Senate Majority Leader Harry Reid (D-Nev.) is vowing to block any effort by his GOP counterpart, Mitch McConnell, to loosen the nation’s campaign finance limits as part of a bipartisan budget deal taking shape in Congress.
Last week, the Huffington Post reported that McConnell, who will take over as majority leader in January, wanted to slip into a major government funding bill a measure that would give presidential and congressional candidates more leeway to coordinate their campaign spending with political parties. Right now, candidates for federal office can coordinate some of their election spending with the parties—but only up to a certain amount. (The limit ranges from tens of thousands to several million dollars, depending on the size of the state’s voting-age population.) Beyond that threshold, parties and candidates can’t coordinate their spending plans, and the parties must spend their funds independently of the candidates they back.

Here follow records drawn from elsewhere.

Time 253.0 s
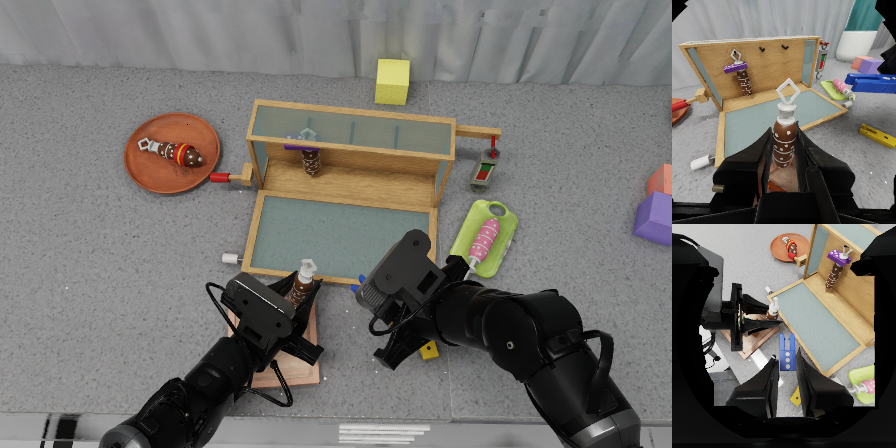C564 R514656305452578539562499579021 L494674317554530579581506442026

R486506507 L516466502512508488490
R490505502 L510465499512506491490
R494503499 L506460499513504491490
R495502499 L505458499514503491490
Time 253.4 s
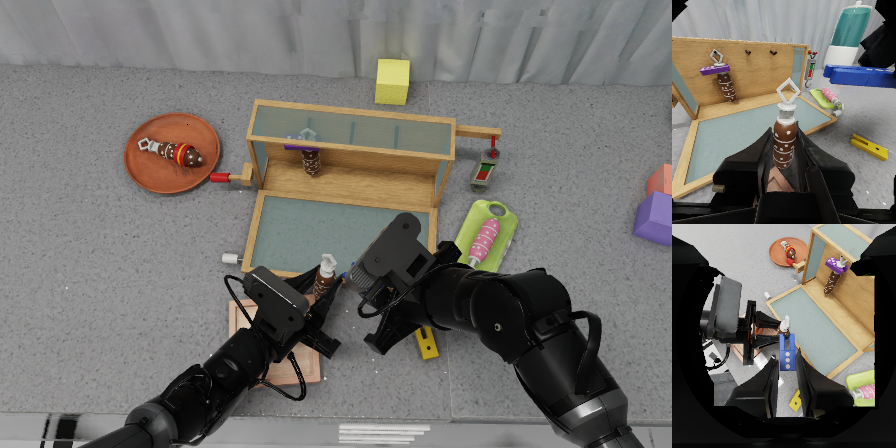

The existing rule is intended to prevent donors from using political parties to skirt legal limits on donations to candidates. As it stands, donors can give up to $5,200 every two-year election cycle to each candidate for federal office. But McConnell’s measure, if enacted, would create a massive loophole in that rule, says Fred Wertheimer of Democracy 21, a group that supports limits on money in politics. If McConnell gets what he wants, rich donors who hit the $5,200 limit could simply route further donations to candidates by giving to political party committees—which may accept far larger donations and could work directly with the candidates to ensure the money was spent as the donors intended. “The practical effort here is to repeal the limits,” Wertheimer says.
McConnell has a broader plan here. Politico recently noted that McConnell is seeking to direct more big money to political parties, as opposed to outside groups such as super-PACs that in theory must remain independent of candidates. In a subsequent interview with Roll Call, McConnell suggested he might not force the issue, saying his proposal is “not on the agenda” but that the coordination limit he wants to eliminate is “an absurdity in the current law.”

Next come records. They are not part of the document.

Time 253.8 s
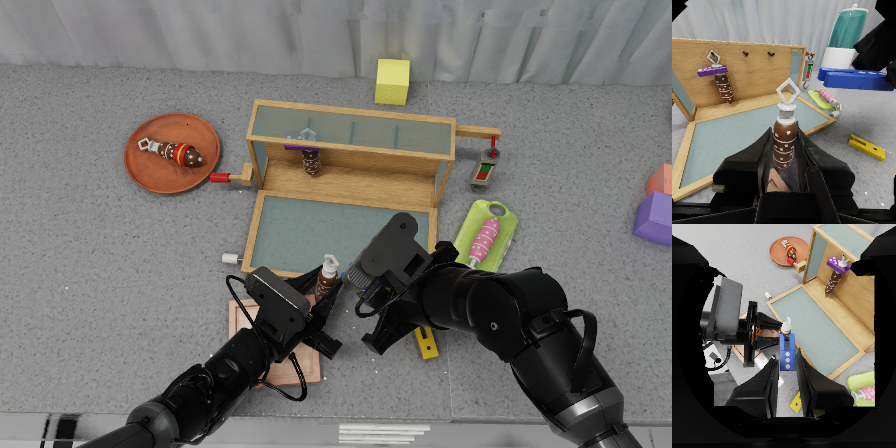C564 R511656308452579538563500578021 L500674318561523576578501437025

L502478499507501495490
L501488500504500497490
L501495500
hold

That doesn’t mean the plan is dead. Should McConnell reverse course and attach this change to the budget bill, Reid’s office says the majority leader will block such a maneuver. “Reid strongly opposes and will fight against any efforts to include the McConnell [measure],” an aide in Reid’s tells Mother Jones.
House and Senate members hashing out the budget bill were expected to release a version of the legislation as early as Monday evening.